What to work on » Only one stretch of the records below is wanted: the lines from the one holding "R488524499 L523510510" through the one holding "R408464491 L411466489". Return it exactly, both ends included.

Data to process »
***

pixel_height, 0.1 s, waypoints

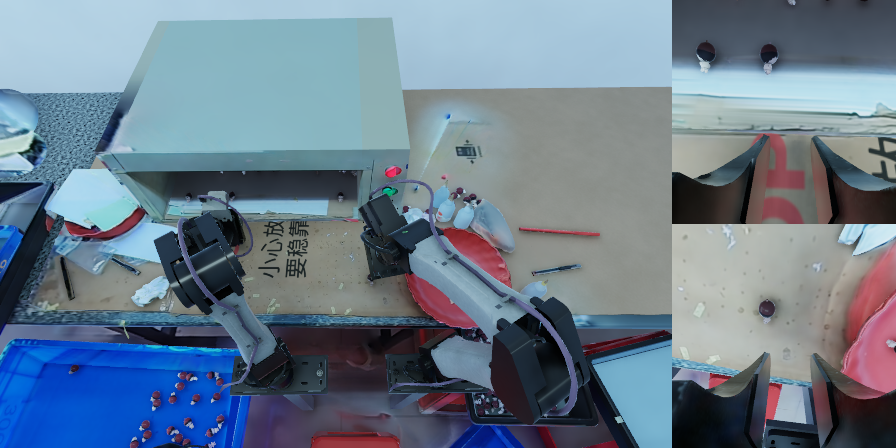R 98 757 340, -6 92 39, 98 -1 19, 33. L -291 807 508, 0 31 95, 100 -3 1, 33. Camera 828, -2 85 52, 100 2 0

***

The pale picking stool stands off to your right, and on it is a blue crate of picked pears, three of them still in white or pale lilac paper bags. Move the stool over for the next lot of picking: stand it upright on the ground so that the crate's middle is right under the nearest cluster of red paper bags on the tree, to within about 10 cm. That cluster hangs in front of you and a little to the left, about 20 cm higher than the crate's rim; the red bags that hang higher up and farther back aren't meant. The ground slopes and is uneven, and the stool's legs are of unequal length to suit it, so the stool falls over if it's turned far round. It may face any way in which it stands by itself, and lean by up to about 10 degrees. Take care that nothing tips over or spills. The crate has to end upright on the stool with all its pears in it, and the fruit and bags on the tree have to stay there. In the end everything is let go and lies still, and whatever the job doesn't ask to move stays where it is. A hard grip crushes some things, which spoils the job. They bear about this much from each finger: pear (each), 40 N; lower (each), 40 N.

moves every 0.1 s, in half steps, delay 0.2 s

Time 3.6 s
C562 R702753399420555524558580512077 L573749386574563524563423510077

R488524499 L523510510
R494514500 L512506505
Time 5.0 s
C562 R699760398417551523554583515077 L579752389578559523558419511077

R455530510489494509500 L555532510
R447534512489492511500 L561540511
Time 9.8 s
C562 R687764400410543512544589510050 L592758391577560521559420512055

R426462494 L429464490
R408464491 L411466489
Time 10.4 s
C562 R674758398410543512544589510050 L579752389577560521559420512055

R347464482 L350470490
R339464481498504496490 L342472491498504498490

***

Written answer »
R488524499 L523510510
R494514500 L512506505
Time 5.0 s
C562 R699760398417551523554583515077 L579752389578559523558419511077

R455530510489494509500 L555532510
R447534512489492511500 L561540511
Time 9.8 s
C562 R687764400410543512544589510050 L592758391577560521559420512055

R426462494 L429464490
R408464491 L411466489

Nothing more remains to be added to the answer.